Hey guys,
A question about sub-flows concurrency basic control issue:
I have the need to create a flow to run sub-flow that are a bit heavy (on memory mostly, take ~10 min to run), and i need it with a few dozens different-inputs. i'm using prefect 2.20
I tried two approaches:
-
simply trigger each sub-flow (through
run_deployment
in order to allocate separate resources). this creates dozens sub-flows but the parent-job trying to keep updated and manage it crashes due to connection-limit reached error (an internal
httpx
crash). I asked marvin about configuring it on prefect and didn't see any immediate solution, perhaps more than 4-5 running in parallel is too much for prefect? am i missing something?
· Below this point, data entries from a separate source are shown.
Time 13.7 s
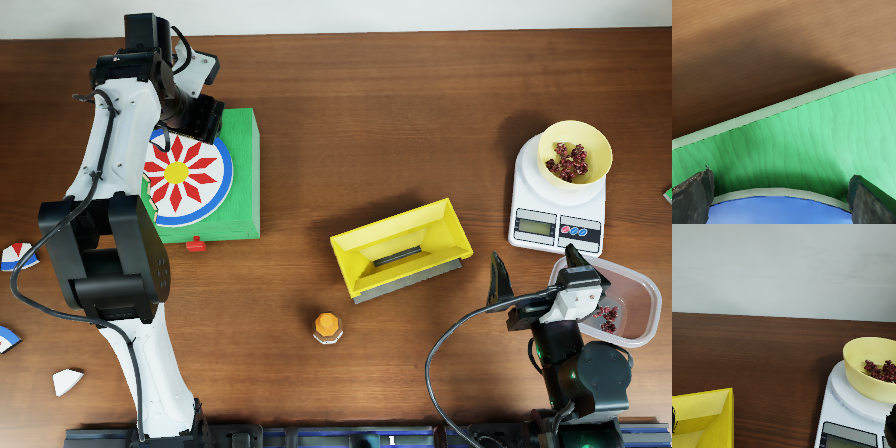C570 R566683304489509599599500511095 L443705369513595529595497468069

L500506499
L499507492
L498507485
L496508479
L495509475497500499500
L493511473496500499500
- create many sub-flows but
run it through a managed concurrency-limit queue (say, 3 at each given time - once one is done another kicks in). since it's a flow and not a task i had to go through work-pools /work-queue limits configuration. the thing is that since it takes some time to get the actual machine (mostly for the first batch from cluster), during that time it seems there's an error for the sub-flow yet to be executed (-1 signal until later it succeeds). and due to that temp-failure, other sub-flows also start to run and i'm missing my 3-limit (so 6-7 are running in parallel) which is odd as it seems like a common glitch. I looked for a parameter that controls how much time to wait for the first sub-flow-submit failure to avoid this race-edge-case but the only parameter (
job_watch_timeout_seconds
) that the docs were promising about, was also described as: "Number of seconds to wait for each event emitted by a job before timing out" - so raising this to 1-2 minutes seems too important/risky.
- The third fallback option i use is creating less but chubbier jobs - each running serially 10 different inputs - and running them in parallel. but that seems like a bad solution for such a platform that should take care of that..
Did i miss any simple way out of this?
Thanks!